Does Arizona’s Sun Corridor a Megapolitan Make?
Arizona’s Sun Corridor is considered an economic extension of Southern California when it comes to setting up logistics businesses. Five hours from the Los Angeles metro industrial areas, logistic businesses find total operating costs are as much as 25% less in the Sun Corridor than in California.
It’s one of 20 megapolitan areas evolving across the U.S.—and this one has a lot of muscle when it comes to moving goods from Pacific ports into the heartland.
The fact comes in a new report from CBRE comparing east and west coast ports. With no ocean frontage, it’s a challenge seeing the Sun Corridor megapolitan area as a port. But the area from Tucson to Phoenix is positioned to capture Asian-based shipments.

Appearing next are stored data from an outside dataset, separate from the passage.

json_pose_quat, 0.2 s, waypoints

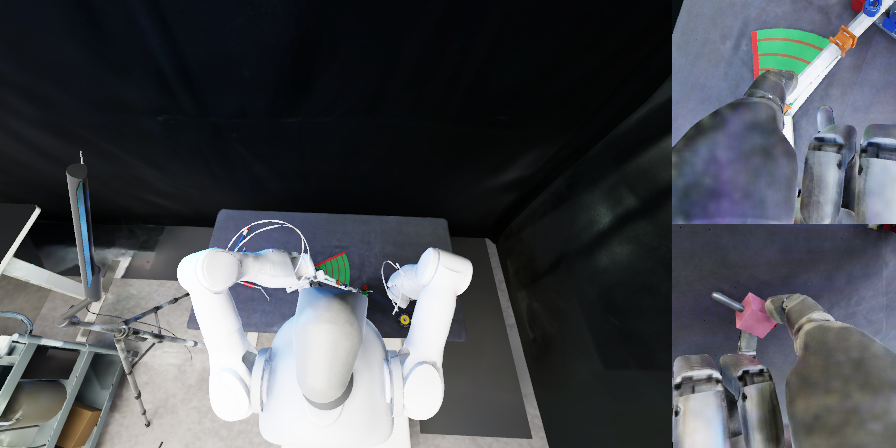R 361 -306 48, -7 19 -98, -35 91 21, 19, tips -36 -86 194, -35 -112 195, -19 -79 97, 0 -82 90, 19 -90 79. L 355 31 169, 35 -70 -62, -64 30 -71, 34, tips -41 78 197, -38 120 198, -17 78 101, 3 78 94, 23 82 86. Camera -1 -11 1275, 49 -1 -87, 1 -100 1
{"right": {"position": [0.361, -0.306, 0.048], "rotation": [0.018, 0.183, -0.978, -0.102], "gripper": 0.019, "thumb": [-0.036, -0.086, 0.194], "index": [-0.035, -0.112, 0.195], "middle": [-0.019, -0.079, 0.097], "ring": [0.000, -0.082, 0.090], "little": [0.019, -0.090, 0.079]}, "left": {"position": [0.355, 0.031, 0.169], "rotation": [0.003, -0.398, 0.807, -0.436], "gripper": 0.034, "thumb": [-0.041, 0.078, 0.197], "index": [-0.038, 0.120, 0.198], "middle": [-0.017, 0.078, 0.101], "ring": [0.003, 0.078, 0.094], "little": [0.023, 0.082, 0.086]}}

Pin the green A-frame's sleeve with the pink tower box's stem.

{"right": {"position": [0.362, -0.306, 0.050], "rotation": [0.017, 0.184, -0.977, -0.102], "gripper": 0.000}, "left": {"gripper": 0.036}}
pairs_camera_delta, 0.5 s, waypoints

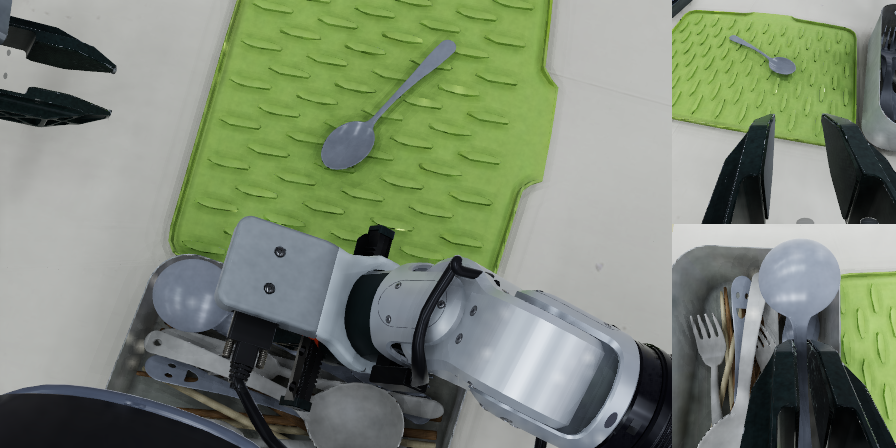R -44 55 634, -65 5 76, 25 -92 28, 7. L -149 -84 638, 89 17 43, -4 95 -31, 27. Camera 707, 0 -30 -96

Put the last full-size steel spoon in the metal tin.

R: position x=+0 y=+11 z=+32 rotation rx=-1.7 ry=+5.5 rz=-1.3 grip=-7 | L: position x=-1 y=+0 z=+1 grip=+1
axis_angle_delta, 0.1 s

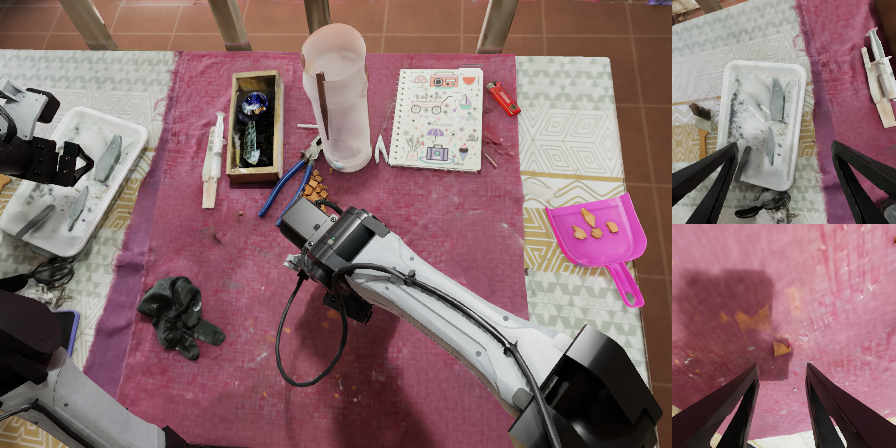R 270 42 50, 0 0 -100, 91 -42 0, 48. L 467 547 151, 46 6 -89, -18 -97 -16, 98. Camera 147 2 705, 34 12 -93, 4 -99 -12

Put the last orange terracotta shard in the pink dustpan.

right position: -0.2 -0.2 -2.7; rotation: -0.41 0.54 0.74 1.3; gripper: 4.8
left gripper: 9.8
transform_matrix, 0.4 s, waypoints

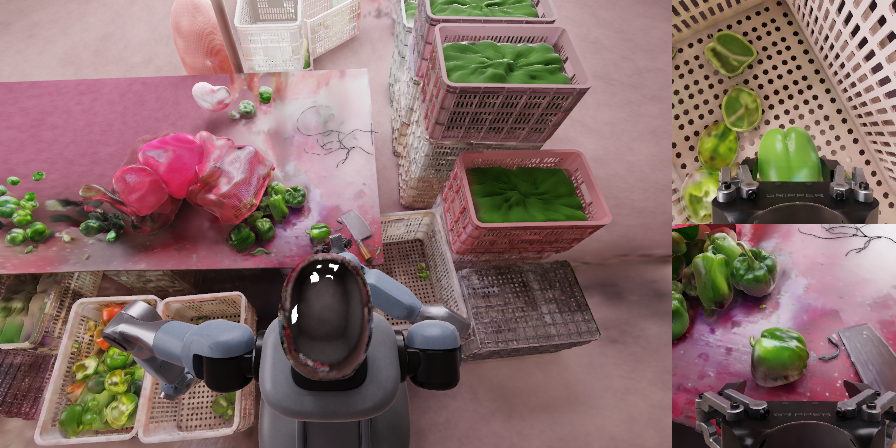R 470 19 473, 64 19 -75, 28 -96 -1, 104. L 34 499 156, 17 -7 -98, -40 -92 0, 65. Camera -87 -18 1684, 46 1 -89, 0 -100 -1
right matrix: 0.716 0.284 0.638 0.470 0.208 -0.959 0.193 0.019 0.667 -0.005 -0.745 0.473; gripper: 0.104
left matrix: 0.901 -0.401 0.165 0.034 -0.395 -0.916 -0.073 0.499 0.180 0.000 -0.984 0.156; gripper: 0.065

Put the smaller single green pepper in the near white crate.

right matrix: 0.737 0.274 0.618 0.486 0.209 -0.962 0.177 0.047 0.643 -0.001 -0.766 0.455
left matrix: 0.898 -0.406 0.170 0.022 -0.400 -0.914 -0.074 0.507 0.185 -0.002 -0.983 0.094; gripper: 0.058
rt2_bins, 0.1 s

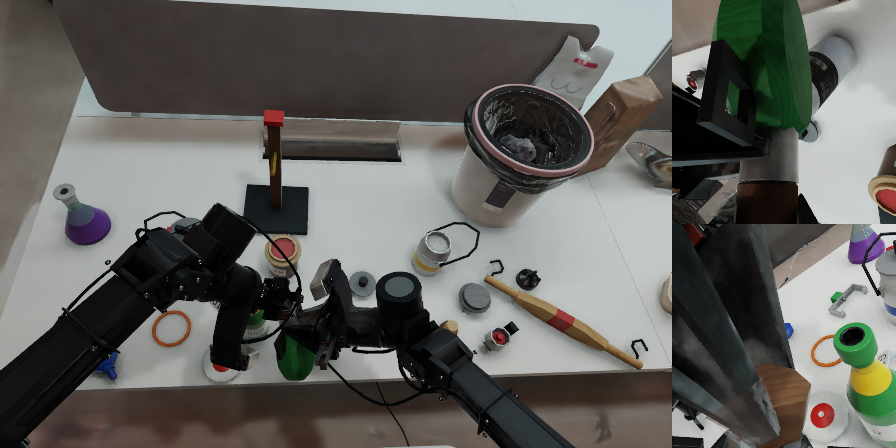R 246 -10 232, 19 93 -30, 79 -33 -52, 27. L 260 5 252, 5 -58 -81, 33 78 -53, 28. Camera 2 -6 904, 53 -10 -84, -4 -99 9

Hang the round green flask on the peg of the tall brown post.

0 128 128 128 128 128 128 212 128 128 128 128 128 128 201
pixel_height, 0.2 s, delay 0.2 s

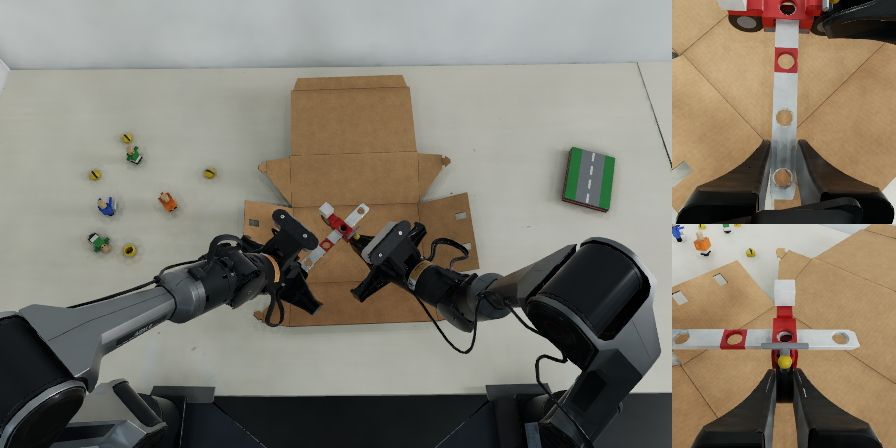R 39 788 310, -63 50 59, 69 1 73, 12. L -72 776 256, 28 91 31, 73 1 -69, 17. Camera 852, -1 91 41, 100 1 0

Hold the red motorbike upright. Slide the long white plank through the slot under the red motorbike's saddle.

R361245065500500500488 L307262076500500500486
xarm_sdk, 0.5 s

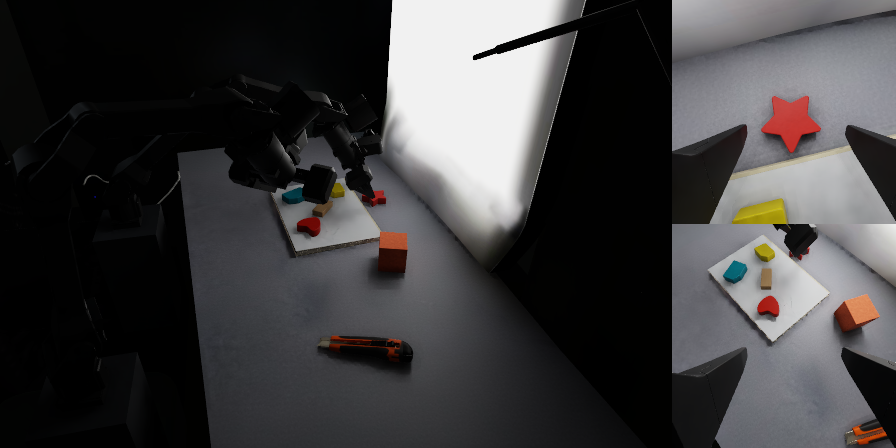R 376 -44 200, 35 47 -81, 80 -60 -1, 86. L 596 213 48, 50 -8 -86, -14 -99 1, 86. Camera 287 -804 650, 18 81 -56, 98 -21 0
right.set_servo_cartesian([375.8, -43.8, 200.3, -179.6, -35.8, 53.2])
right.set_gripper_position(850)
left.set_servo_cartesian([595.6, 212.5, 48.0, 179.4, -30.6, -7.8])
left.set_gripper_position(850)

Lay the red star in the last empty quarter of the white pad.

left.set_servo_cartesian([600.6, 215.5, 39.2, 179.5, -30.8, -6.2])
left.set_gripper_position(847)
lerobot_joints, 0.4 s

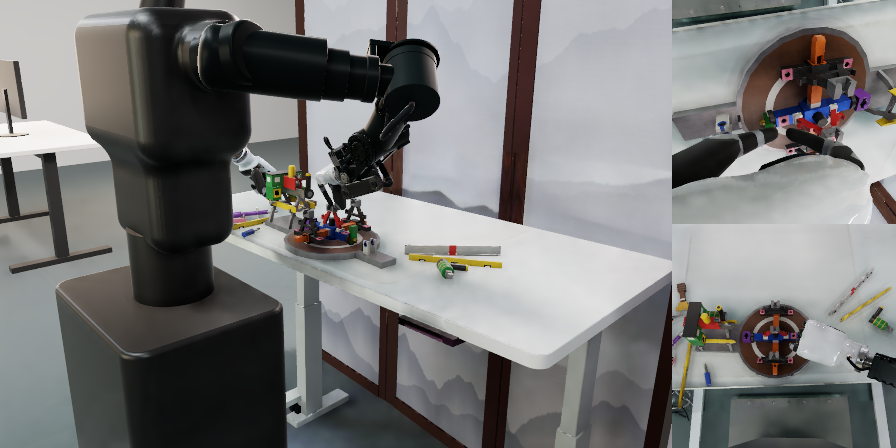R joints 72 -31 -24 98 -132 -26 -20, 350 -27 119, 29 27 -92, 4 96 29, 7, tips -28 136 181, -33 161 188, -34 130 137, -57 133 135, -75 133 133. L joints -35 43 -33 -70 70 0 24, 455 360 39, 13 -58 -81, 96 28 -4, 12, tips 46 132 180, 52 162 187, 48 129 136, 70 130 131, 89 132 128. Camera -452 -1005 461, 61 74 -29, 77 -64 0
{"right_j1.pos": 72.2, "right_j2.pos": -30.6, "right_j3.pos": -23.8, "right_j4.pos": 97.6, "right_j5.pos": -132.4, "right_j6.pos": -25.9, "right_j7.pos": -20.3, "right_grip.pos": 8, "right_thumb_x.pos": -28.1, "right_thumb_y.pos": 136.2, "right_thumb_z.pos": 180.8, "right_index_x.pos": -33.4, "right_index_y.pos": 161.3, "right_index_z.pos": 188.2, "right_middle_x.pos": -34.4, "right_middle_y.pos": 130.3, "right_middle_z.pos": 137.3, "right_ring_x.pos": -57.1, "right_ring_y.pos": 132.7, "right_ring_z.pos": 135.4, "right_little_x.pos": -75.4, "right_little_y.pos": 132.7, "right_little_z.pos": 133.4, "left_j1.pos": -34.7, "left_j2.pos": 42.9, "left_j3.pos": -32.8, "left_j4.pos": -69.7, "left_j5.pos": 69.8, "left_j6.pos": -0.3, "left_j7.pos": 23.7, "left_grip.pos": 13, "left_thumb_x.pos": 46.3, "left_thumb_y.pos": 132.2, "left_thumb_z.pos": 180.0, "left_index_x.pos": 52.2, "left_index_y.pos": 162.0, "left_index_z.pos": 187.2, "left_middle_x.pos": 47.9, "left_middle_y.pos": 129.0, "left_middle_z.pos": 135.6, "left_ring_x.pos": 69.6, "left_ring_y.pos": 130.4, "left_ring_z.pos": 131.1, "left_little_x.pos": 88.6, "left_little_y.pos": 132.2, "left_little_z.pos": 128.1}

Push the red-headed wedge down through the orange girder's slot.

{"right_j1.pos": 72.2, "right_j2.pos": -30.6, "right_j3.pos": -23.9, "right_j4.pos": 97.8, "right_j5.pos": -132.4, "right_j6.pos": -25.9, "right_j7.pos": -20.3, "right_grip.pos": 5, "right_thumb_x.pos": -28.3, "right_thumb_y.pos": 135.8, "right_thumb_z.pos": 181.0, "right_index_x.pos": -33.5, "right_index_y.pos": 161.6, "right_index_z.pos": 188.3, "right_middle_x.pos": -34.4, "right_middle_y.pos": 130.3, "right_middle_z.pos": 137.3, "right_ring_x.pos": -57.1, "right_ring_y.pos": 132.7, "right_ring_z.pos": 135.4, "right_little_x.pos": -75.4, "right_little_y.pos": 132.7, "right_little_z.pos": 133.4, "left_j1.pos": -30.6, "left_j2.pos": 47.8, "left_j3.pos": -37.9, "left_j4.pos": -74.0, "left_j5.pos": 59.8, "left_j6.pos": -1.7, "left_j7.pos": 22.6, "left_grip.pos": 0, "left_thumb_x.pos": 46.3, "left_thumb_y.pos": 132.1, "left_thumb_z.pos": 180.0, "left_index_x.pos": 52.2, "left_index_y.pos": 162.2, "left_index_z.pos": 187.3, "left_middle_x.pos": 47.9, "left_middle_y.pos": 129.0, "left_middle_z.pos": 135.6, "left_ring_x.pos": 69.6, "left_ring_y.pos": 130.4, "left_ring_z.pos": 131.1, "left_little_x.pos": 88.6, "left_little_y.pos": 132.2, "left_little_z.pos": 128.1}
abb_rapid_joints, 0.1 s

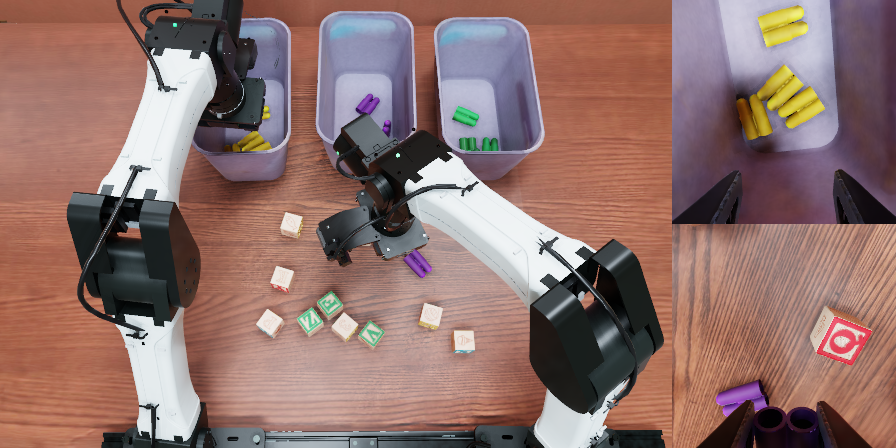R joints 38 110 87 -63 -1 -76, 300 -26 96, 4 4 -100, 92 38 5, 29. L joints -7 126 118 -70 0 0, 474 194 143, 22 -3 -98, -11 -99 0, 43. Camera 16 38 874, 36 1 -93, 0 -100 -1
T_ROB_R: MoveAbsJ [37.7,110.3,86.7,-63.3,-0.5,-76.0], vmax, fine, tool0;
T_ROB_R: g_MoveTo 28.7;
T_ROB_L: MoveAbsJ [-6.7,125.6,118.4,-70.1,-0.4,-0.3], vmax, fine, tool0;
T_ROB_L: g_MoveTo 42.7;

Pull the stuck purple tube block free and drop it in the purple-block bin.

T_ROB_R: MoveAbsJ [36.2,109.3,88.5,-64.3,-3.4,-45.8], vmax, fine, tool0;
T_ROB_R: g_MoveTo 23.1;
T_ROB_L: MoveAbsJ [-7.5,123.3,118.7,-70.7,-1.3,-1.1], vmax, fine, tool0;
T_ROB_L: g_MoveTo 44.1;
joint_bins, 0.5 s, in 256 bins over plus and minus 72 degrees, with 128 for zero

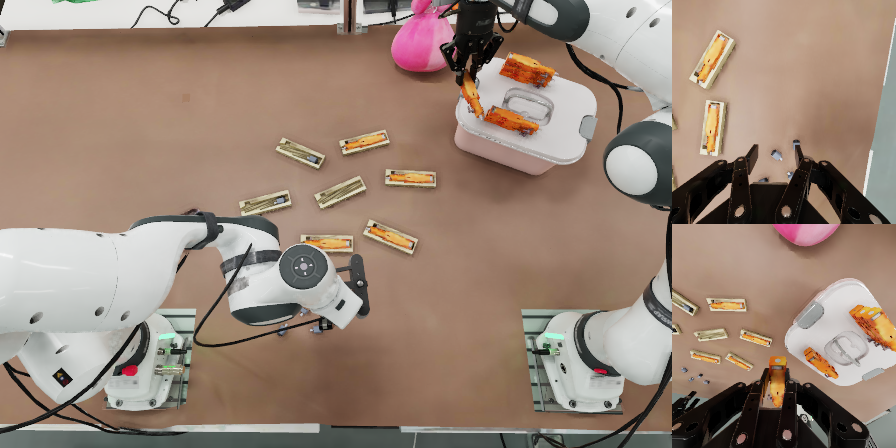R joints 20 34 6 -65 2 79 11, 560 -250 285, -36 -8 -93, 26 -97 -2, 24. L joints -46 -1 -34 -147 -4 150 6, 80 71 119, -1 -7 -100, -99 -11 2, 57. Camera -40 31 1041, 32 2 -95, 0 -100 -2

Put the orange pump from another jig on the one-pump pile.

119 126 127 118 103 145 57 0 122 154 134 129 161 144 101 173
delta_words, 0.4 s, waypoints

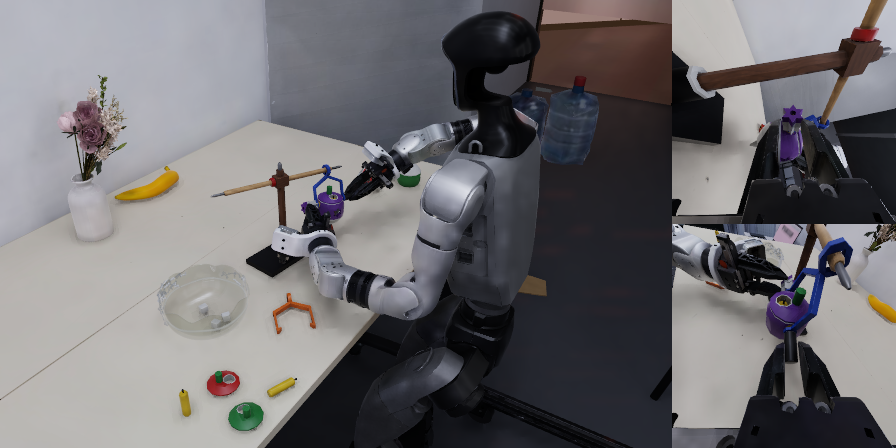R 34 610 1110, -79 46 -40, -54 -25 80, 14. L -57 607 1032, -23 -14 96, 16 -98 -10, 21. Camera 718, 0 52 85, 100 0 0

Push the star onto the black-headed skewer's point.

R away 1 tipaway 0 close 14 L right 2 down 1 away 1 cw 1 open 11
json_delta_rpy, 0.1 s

Megapolitan areas are clusters of metropolitan statistical areas (MSA) that have grown together over the years. The Sun Corridor, which is the only megapolitan area in the Intermountain West, encompasses Arizona from Prescott to Nogales, taking in Yavapai, Maricopa, Pinal, Pima and Santa Cruz counties.
The business-friendly environment and lower real estate costs speed the process from “sold” sign to ribbon cutting. Permitting in the megapolitan area typically takes less than 90 days, compared with six months to more than a year in California. Phoenix offers 24-hour permitting for properly zoned sites.
“Distribution and fulfillment users need a real estate footprint that allows them to move freight through the U.S. transportation network as fast as economically feasible,” said Scott Marshall, Executive Managing Director, Industrial Services, Americas, CBRE. “Future location decisions will largely be driven based on population growth (and) ports with the infrastructure and transportation links.”
Arizona sits on the connecting point between the new deep-water Mexican port under construction in Guaymas, Sonora, and North America’s largest cargo port in Long Beach, California. Because of a clogged transportation network in the Los Angeles area, it’s faster for companies to move the cargo from Long Beach to Arizona and then distribute it throughout the West, Mountain and Midwest regions of the U.S.
This is one reason Arizona has foreign trade zones—allowing cargo to move more rapidly from port to distribution centers.
The development of the Loop 202 South Mountain Freeway, Interstate 11 and the CanaMex highway are all long-range components of building the Sun Corridor’s logistic strengths.